Federal intervention may be needed to counter and reshape the powerful trends underway
Artificial intelligence is different from previous high-tech fields in that its rise is not just happening in the United States, but globally. It is growing in a series of global tech hubs such as London, Berlin, Tel Aviv, Shanghai, Beijing, Bangalore, Montreal and Toronto. In fact, the Brookings Institution study mentions Toronto's Vector Institute, a consortium of universities and global companies, as an example that regions can look to in building their AI clusters and ecosystems. My research with Ian Hathaway charts the rise of global tech hubs against the backdrop that the U.S. share of global venture capital going to startups has fallen from more than 90 or 95 percent in the 1990s to less than half today. This rise of global tech hubs is likely to increase in the future only if the new crown era of travel, immigration restrictions continue, and many of the world's cities become more attractive as gathering places for both homegrown and global talent.

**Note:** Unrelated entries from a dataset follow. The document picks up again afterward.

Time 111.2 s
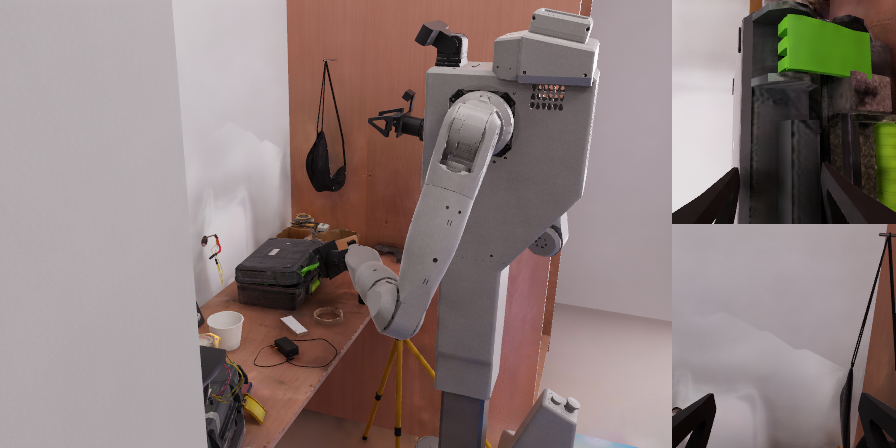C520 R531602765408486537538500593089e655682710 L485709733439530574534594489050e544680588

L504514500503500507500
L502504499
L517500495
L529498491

In addition to these geographic challenges, AI is expected to have a dramatic impact on employment, potentially eliminating not only a large number of low-skilled jobs in manufacturing and services (e.g., transportation, logistics, and retail), but also in professional and knowledge work areas (e.g., medicine, law, and engineering). Given this threat to jobs and existing industries, the Brookings Institution study encourages all regions to carefully assess the threats and opportunities posed by AI to their economies and workforces. This, in turn, is very important.
Federal intervention may be needed to counter and reshape the powerful trends underway. The Innovation and Competition Act of 2021, proposed by the Biden administration and being considered by Congress, would target $250 billion in investments in key technologies such as artificial intelligence to drive the development of new "regional technology hubs" (RTCs) across the United States.
If AI is allowed to grow freely, it will reinforce and exacerbate the "winner-take-all" attributes of the economic and geographic landscape.